You can see a simplified example of worker_thread
:
for (;;) {
prepare_to_wait(&cwq->more_work, &wait, TASK_INTERRUPTIBLE);
if (list_empty(&cwq->worklist))
schedule();
finish_wait(&cwq->more_work, &wait);
run_workqueue(cwq);
}
run_workqueue()
performs the deferred work:
while (!list_empty(&cwq->worklist)) {
struct work_struct *work;
work_func_t f;
void *data;
work = list_entry(cwq->worklist.next, struct work_struct, entry);
f = work->func;
list_del_init(cwq->worklist.next);
work_clear_pending(work);
f(work);
}
To use a work queue you can either create it statically at runtime with the DECLARE_WORK()
macro:
DECLARE_WORK(name, void (*func)(void *), void *data);
Or create work dynamically at runtime with the INIT_WORK()
macro:
INIT_WORK(struct work_struct *work, void (*func)(void *), void *data);
The work queue handler prototype is:
void work_handler(void *data)
A worker thread executes the handler function. Although the handler runs in process context, it cannot access user space memory because there is no associated user space memory for kernel threads [1, P. 153].

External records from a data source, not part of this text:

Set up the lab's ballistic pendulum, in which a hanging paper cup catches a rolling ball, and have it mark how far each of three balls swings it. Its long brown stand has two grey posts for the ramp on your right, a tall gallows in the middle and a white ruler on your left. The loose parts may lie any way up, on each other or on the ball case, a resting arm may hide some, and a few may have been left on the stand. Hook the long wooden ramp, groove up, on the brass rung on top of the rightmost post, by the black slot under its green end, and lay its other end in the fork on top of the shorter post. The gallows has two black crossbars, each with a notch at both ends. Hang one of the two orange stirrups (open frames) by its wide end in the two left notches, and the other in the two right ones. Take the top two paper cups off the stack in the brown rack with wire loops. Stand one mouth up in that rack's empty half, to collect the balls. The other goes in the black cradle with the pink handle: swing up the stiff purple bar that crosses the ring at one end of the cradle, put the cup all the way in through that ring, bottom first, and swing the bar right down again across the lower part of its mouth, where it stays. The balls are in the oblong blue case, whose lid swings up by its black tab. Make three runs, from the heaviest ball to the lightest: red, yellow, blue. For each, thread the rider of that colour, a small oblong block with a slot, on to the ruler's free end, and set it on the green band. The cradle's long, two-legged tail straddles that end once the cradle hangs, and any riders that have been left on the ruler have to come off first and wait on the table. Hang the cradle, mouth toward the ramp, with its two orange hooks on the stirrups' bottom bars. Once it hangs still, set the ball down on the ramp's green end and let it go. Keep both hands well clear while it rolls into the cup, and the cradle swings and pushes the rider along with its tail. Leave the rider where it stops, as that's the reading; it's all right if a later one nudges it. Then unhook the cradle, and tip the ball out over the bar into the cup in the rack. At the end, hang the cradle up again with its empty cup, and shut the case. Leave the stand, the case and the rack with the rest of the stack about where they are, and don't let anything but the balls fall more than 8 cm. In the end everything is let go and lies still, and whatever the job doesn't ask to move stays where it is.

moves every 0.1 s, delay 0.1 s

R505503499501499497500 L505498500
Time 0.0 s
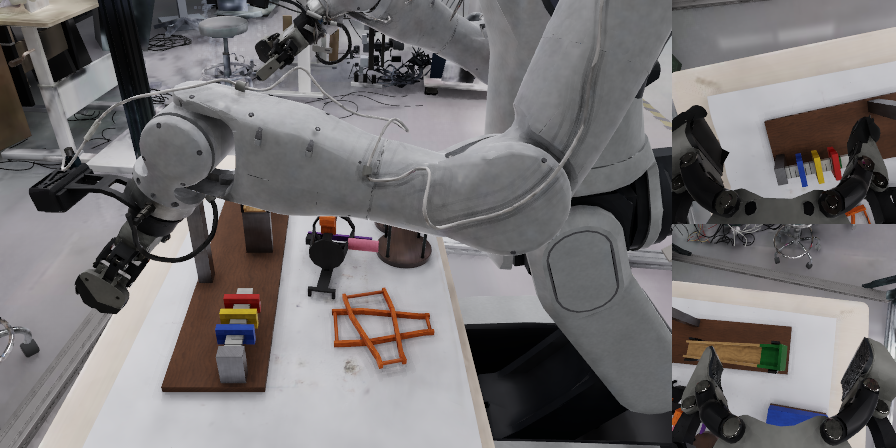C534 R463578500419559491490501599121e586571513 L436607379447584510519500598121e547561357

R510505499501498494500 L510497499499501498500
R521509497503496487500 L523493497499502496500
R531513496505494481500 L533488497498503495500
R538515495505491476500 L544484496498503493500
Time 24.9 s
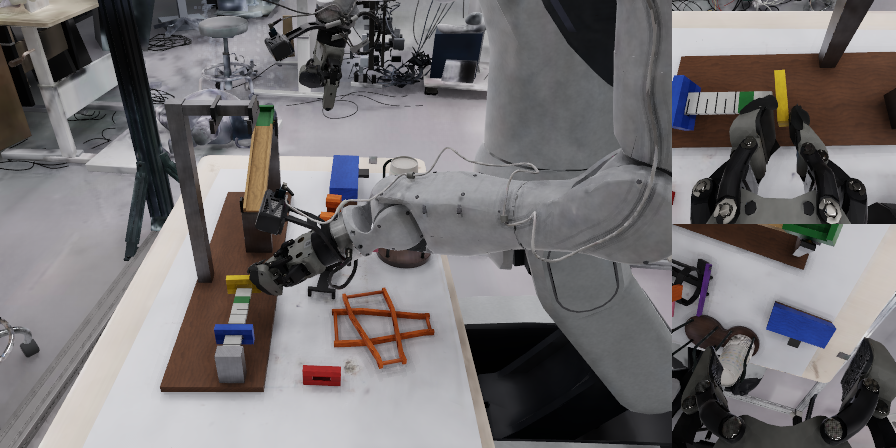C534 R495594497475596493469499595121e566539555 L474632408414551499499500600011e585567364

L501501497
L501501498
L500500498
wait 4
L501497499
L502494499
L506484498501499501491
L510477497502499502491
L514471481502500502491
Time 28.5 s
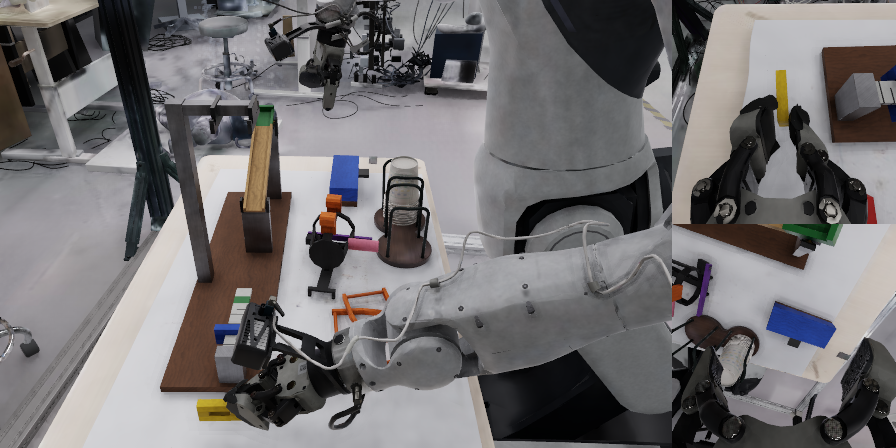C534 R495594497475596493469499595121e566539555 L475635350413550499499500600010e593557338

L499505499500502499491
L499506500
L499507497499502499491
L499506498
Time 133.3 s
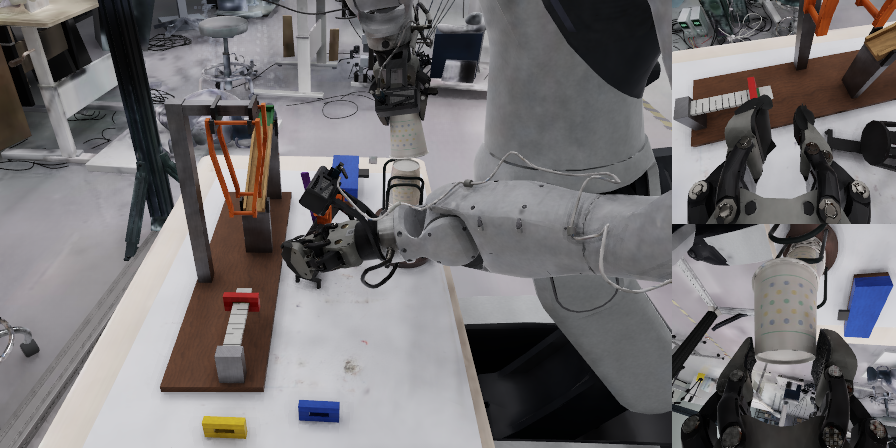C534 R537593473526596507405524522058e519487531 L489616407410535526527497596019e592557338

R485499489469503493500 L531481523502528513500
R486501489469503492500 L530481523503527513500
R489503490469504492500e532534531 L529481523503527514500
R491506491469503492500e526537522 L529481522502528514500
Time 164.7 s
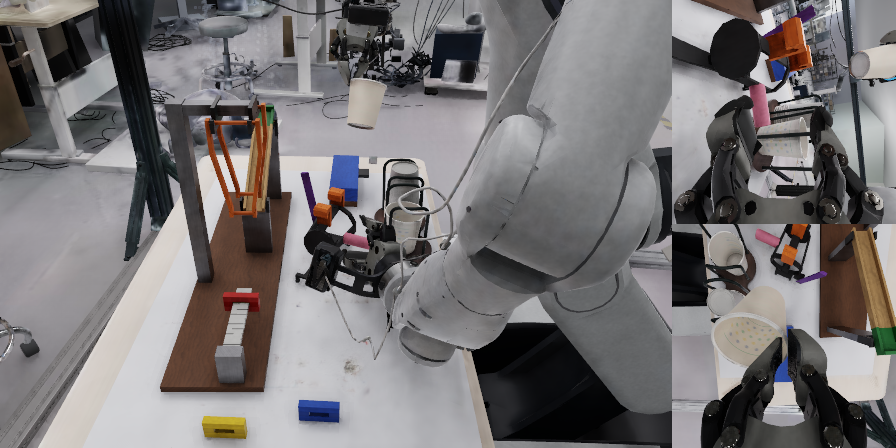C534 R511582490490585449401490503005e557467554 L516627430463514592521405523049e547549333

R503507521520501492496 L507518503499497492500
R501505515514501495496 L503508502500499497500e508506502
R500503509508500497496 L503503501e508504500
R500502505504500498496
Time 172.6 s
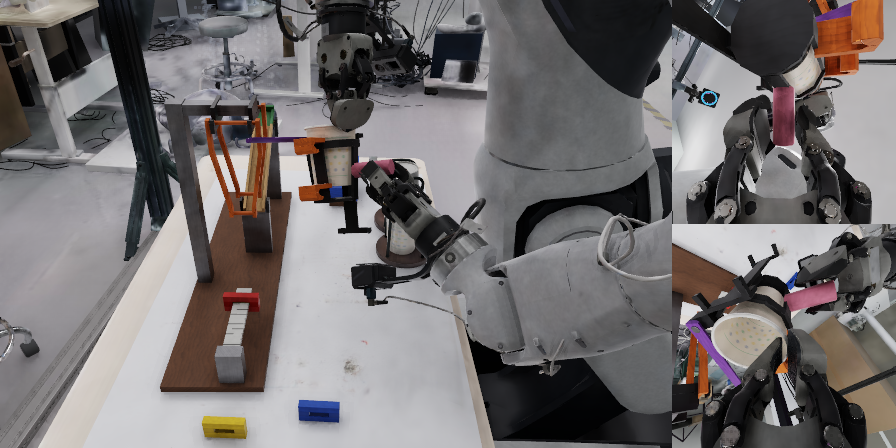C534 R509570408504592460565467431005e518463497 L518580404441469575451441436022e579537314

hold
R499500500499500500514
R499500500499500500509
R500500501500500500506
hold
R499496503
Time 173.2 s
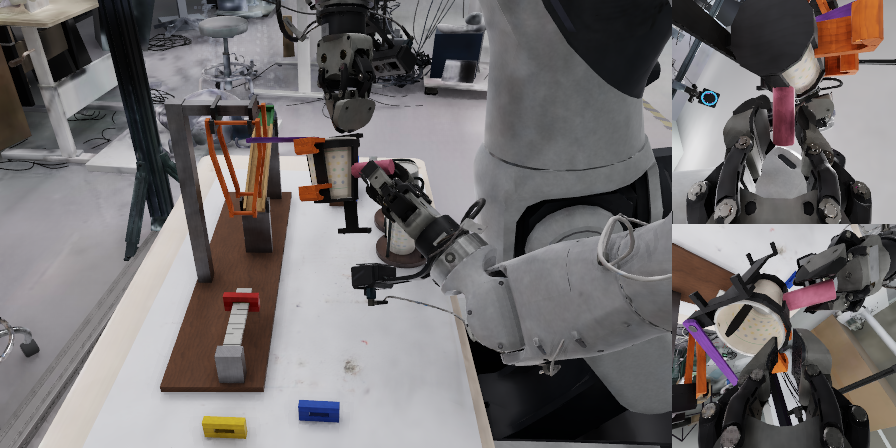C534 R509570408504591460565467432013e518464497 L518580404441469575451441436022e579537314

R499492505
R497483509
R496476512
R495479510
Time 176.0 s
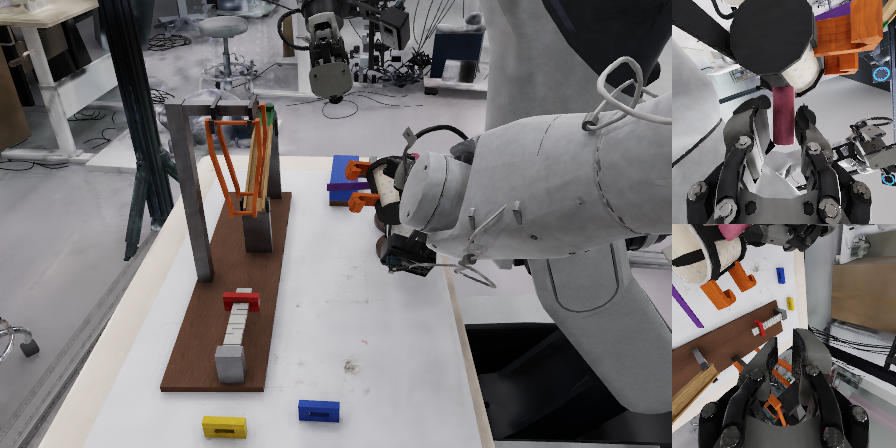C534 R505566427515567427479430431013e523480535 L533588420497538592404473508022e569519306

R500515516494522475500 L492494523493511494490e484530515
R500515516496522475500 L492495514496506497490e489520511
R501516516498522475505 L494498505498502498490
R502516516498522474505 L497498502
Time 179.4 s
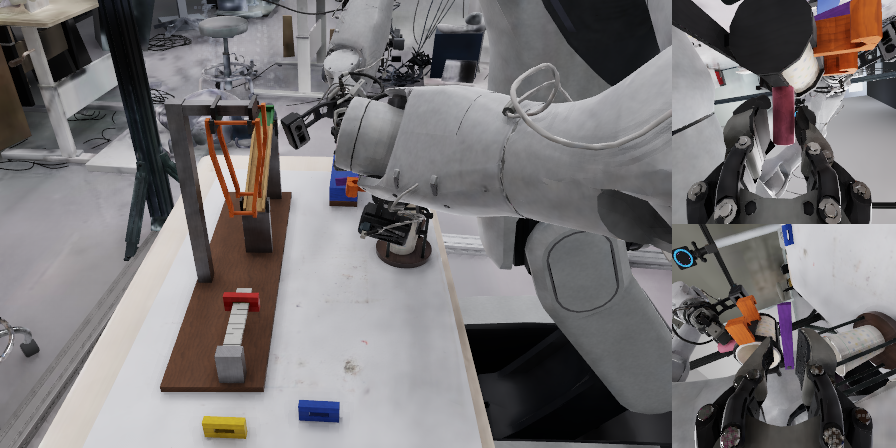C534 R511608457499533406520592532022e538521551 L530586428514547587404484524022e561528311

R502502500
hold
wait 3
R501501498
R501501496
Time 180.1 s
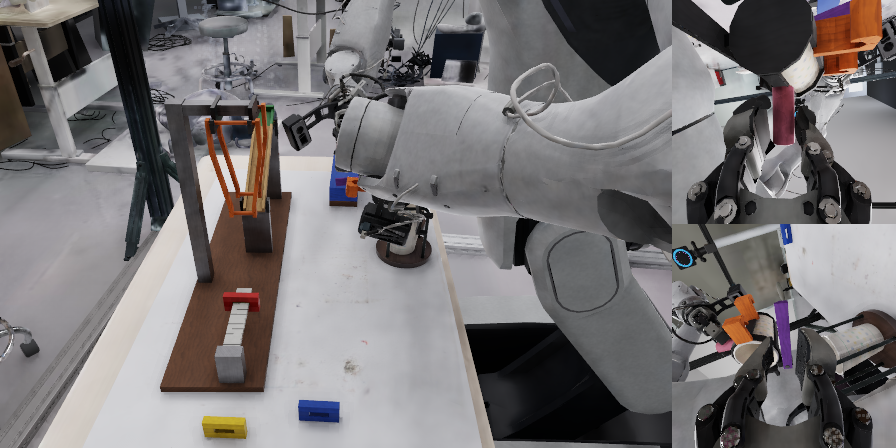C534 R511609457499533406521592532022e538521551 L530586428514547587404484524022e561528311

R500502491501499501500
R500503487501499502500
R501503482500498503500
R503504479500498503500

Work can be scheduled with schedule_work()
:
schedule_work(&work);
You can also delay the work with the schedule_delayed_work()
function:
schedule_delayed_work(&work, delay);
You can flush a worker queue using the flush_scheduled_work()
function:
void flush_scheduled_work(void);
References
- [1] L. R., Linux Kernel Development (Developer’s Library), 3rd ed. Addison-Wesley Professional, 2010.